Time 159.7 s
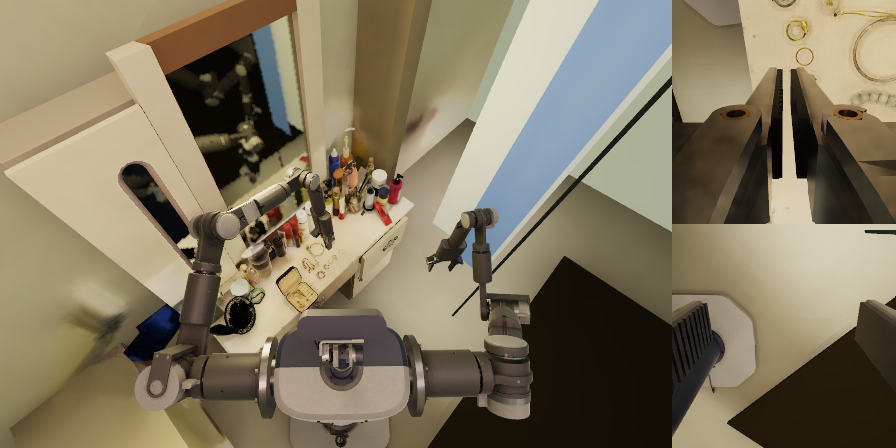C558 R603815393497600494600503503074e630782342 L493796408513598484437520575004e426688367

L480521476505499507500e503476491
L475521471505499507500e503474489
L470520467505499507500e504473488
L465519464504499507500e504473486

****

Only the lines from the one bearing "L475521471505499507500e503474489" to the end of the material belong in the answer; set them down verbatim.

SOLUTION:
L475521471505499507500e503474489
L470520467505499507500e504473488
L465519464504499507500e504473486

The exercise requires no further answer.